It is also pertinent to
note that Part III A of the Act is headed “Estates of
Persons Subject to Customary Law”.
What this means is that
Part III of the Act governs the estates of persons who are not
subject to customary law, i.e. those
governed by the general law of
the land; whilst Part III A governs the estates of persons
subject to customary law.





It was common cause
that the deceased’s estate was governed by customary law. That
being the case, it follows that the deceased’s
estate is governed
by Part III A and not by Part III of the Act.





As ss 23 and 25 of
the Act are in Part III, which does not govern the estates of
persons subject to customary law, the provisions
of both sections do
not apply to the deceased’s estate. No letters of administration
were, therefore, required in respect of
Barbra’s appointment, which
was made in terms of s 68B of the Act.





Section 68A,
which is in Part III A of the Act, reads as follows:






“(1) Subject to subsection (2), this Part (i.e.
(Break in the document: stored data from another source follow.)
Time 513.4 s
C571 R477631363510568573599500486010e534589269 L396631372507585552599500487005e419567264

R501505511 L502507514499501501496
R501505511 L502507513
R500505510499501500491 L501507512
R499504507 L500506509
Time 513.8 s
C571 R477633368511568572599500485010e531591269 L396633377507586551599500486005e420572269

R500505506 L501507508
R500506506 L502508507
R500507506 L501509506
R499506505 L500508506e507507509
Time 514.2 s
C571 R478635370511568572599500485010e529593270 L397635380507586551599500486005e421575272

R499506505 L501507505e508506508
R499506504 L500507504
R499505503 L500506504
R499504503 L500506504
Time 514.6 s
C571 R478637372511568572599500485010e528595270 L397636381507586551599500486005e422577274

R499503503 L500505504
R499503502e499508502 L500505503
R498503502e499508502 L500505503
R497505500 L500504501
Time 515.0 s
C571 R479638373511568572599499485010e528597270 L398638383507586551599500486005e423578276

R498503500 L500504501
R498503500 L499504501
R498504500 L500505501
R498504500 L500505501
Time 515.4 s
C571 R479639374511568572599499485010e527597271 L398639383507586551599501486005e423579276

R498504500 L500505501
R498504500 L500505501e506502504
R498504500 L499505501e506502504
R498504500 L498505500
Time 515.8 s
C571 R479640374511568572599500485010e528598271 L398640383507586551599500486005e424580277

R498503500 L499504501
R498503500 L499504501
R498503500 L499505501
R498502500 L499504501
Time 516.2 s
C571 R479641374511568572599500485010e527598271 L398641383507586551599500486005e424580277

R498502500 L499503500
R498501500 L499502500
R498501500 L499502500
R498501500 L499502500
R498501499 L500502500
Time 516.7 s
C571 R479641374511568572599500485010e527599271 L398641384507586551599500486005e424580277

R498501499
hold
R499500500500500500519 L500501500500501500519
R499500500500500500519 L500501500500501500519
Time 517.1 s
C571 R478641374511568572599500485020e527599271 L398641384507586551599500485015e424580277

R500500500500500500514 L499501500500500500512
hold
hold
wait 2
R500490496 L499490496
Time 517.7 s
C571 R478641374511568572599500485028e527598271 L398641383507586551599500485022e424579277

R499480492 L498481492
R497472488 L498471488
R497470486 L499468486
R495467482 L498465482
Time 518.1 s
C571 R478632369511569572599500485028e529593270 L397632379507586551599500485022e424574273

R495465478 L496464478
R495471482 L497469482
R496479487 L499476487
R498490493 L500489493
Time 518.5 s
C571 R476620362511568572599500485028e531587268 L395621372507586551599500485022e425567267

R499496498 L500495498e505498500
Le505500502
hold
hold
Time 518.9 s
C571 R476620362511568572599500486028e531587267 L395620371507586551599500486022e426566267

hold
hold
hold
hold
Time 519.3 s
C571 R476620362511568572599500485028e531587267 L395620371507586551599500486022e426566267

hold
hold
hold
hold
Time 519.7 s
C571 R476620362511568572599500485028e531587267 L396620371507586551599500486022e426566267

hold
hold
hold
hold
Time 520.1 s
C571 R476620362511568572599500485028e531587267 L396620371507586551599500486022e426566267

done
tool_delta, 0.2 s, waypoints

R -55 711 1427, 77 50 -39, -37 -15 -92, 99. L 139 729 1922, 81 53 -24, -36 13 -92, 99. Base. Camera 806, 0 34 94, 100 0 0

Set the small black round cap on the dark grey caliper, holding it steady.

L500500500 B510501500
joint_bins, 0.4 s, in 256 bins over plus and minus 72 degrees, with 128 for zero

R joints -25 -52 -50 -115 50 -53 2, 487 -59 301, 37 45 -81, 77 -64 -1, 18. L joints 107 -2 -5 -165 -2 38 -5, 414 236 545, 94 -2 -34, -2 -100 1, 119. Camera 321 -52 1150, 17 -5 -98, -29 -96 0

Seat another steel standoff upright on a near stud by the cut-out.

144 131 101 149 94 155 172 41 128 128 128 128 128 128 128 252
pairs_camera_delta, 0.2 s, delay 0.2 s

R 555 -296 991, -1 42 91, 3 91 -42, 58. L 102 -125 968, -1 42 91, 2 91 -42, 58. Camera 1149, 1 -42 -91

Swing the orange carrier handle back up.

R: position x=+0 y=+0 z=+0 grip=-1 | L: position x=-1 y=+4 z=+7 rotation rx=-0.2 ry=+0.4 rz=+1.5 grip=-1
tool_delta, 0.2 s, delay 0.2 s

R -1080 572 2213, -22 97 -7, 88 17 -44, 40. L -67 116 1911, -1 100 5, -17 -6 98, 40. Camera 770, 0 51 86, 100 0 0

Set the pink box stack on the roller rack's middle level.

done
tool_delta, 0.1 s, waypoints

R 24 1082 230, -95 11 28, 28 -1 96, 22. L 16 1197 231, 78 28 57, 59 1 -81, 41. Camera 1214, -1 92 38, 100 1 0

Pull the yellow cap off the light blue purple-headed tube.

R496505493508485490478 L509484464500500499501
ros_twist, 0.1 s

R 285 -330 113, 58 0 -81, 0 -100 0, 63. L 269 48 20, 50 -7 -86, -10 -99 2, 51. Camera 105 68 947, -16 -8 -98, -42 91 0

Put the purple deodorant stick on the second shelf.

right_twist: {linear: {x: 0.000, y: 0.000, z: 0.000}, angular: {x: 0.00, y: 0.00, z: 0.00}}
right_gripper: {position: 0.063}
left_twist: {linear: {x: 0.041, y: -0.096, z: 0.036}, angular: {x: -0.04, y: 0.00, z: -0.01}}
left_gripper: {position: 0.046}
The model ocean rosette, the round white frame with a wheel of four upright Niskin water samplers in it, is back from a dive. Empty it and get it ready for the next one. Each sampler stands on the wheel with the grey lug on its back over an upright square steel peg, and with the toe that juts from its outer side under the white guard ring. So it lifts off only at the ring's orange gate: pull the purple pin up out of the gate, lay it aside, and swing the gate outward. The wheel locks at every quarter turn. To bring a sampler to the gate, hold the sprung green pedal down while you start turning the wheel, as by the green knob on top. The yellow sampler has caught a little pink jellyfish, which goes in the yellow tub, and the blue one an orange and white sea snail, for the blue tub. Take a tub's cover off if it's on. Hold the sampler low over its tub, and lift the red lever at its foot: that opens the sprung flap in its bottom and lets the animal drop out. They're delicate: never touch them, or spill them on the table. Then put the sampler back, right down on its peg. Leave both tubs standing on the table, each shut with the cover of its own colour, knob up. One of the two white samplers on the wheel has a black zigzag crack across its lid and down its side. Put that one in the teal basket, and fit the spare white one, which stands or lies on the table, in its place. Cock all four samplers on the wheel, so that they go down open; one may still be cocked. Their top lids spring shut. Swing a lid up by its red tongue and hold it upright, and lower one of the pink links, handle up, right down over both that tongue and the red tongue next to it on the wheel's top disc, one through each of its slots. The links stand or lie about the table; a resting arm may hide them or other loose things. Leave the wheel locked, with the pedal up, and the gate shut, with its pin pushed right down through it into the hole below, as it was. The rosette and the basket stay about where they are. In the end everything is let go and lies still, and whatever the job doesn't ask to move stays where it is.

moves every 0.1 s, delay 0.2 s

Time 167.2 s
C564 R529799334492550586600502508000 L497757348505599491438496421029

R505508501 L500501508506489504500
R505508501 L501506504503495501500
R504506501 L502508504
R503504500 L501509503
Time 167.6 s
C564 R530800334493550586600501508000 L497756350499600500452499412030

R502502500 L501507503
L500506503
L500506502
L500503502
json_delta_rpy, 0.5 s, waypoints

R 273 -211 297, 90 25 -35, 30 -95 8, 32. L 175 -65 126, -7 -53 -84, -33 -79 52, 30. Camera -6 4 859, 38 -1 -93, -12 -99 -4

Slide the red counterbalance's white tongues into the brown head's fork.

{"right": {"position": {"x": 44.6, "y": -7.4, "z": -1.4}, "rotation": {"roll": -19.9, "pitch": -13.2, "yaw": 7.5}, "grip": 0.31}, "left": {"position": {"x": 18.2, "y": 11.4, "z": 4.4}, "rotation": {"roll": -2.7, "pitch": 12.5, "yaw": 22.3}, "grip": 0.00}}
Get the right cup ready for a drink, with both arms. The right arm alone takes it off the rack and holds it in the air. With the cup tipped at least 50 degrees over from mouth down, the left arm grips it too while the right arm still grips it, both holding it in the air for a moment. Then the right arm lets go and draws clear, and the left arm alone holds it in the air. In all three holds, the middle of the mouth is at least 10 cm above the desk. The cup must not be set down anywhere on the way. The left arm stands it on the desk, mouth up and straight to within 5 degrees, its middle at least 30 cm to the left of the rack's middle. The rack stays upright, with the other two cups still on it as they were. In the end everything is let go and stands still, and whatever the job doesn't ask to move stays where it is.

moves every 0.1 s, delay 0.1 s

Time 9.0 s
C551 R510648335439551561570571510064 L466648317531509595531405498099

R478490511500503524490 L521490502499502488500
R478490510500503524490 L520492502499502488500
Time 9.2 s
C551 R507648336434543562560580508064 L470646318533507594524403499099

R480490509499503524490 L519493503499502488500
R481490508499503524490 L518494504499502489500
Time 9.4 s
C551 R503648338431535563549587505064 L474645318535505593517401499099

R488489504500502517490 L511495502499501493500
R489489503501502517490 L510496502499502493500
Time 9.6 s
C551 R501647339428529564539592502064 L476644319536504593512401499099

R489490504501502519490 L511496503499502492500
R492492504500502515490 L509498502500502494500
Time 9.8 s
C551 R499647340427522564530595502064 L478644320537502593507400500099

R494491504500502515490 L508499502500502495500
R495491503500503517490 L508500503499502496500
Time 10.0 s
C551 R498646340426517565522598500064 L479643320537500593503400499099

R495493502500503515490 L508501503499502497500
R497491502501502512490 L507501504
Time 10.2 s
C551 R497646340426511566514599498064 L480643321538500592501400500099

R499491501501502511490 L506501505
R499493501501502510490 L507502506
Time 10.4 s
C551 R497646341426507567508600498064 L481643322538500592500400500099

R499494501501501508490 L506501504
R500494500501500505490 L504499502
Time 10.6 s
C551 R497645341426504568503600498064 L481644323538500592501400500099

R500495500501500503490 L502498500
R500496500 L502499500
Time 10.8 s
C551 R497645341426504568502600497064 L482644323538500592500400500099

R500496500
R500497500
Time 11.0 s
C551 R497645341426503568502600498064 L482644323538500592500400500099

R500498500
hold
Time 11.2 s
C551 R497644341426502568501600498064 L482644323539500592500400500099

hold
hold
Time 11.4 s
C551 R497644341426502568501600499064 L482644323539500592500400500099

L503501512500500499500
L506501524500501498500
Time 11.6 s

Part III A)
shall apply to the estate of any person to whom customary
law applied
at the date of his death.





(2) This Part, other
than section sixty-eight C, shall not apply to any part of an
estate that is disposed of by will.”






And s 68B, which
is in the same Part of the Act as s 68A, in relevant part reads
as follows:






“(1) Upon the death of a person referred to in subsection (1)
of section sixty-eight A, the Master shall summon
the
deceased person’s family, or such members of the family as are
readily available, for the purpose of appointing a person to
be the
executor of the deceased person’s estate.





(2) The Master, with
the concurrence of the relatives present at a meeting summoned in
terms of subsection (1), shall appoint
a person to be the
executor of the estate of the deceased person referred to in that
subsection:





Provided that –






(i) if the relatives are unable to agree upon a person to be
appointed as executor, the Master shall appoint a person as provided
in section twenty-six, which section shall apply, mutatis
mutandis
, in relation to any such appointment;





(ii) no person shall be
appointed as executor under this subsection unless he is -






(a) registered under the Estate Administrators Act [Chapter 27:20];
or





(b) a member of the
deceased person’s family.”







In terms of s 68(1), the definition section in Part III A
of the Act, “Master” includes a magistrate or other
person
designated by the Minister of Justice, Legal and Parliamentary
Affairs in terms of s 68I; and “executor” means a
person
appointed as executor of an estate in terms of s 68B.





In the circumstances,
bearing in mind the factual background in this matter, and the
provisions of ss 68(1), 68A and 68B, already
set out in this
judgment, there can be no doubt that Barbra’s appointment was
valid.





I say so for the
following reasons –






At the time of his death the deceased, who died without leaving a
will, was a person to whom customary law applied. In terms of
s 68A(1) his estate was governed by Part III A of the
Act.






After the deceased’s
death the Master, as defined in s 68(1), summoned the deceased’s
family to a meeting for the purpose
of appointing an executor dative
for the deceased’s estate, as he was obliged to do in terms of
s 68B(1).





Thereafter, at the
meeting held on 17 October 2002, the Master, with the
concurrence of the deceased’s family, appointed
Barbra the
executrix of the deceased’s estate, and issued to her a document
stating that fact, and setting out her duties. In
addition, she was
given a letter addressed to the deceased’s bank which I have
already mentioned in this judgment.





Finally, as already
stated, Barbra did not require letters of administration before she
administered and distributed the deceased’s
estate, because the
estate was governed by Part III A of the Act.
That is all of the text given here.